Возможно, сыграло свою роль и наличие столицы. Шотландские монархи уже использовали в прошлом Эдинбург как одно из временных обиталищ, наравне с другими замками. Постоянной резиденции у них еще не существовало или, по крайней мере, не существовало такой резиденции, которой они могли (даже если бы и хотели) оказать предпочтение во время, свободное от охоты, пиров и собирания денег с подданных. Это положение дел начало меняться при лучшем из трех младших сыновей Малькольма и Маргариты, короле Давиде (1124–1153).
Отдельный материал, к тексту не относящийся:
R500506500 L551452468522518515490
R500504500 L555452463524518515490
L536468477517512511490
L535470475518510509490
Если бы не Роберт Брюс, спасший Шотландию от преждевременной гибели, Давида вспоминали бы как величайшего из королей, правивших в Средние века. Уже ему пришлось столкнуться с давлением со стороны Англии. Хотя, благодаря уму, Давиду удалось успешно бороться с этим давлением, в отличие от Брюса ему не пришлось сражаться с Англией до последней капли крови. Король Давид был способен поддерживать с английским двором самые дружеские отношения; в конце концов, там он провел в юности несколько лет, пока в Шотландии не прекратилась династическая неразбериха. Там к нему относились как к еще одному члену королевской семьи. Там он научился французскому языку. Впоследствии отношения осложнились. Одной из целей королевской семьи было приращение к Британии группы кельтских, англо-саксонских и норманнских вассалов (а эта королевская семья уже была достаточно сильна, чтобы для нее само собой подразумевалось, что королевством-сюзереном будет именно Англия) таким образом, чтобы все части страны в каком-то смысле могли составить единую монархию.
Связи Давида с различными королевскими домами были обширны. По отцу он был законным наследником дома Макалпинов. По матери он был законным наследником дома Уэссексов, который, кроме как в поколении его матери, не имел прямых наследников по мужской линии (Маргарита была тем звеном, которое связывает сегодняшний дом Виндзоров с его самыми отдаленными англосаксонскими предками). Давид объединил эту кровь с кровью Вильгельма Завоевателя; его теща была племянницей Вильгельма. Он еще более укрепил эту связь, выдав свою сестру замуж за сына Вильгельма, Генриха I Английского. Как бы то ни было, он стремился сохранить независимость Шотландии.
Мы можем заключить это из того, что король Давид всегда без колебаний использовал каждую возможность, чтобы обернуть на благо страны малейшую слабость Англии. Он хотел решить в пользу Шотландии открытый тогда вопрос об установлении ее границ. Уже будучи монархом нортумбрийского меньшинства, жившего к северу от реки Твид, он стремился передвинуть границу за реку. Во время его пребывания при английском дворе ему был пожалован титул графа Хантингдона и земли, с которых он получал доход; более поздний период добрых отношений с этим двором принес его сыну еще один титул, графа Нортумберлендского. С этого графства Давид не только получал доход, но и управлял им сам. Он передвинул границу королевства к реке Тис. Ранняя смерть сына, постигшая того в 1152 году, обрекла этот план на провал. При следующем короле у Шотландии отняли все земли к югу от Твида. Там в итоге и установилась граница.[31]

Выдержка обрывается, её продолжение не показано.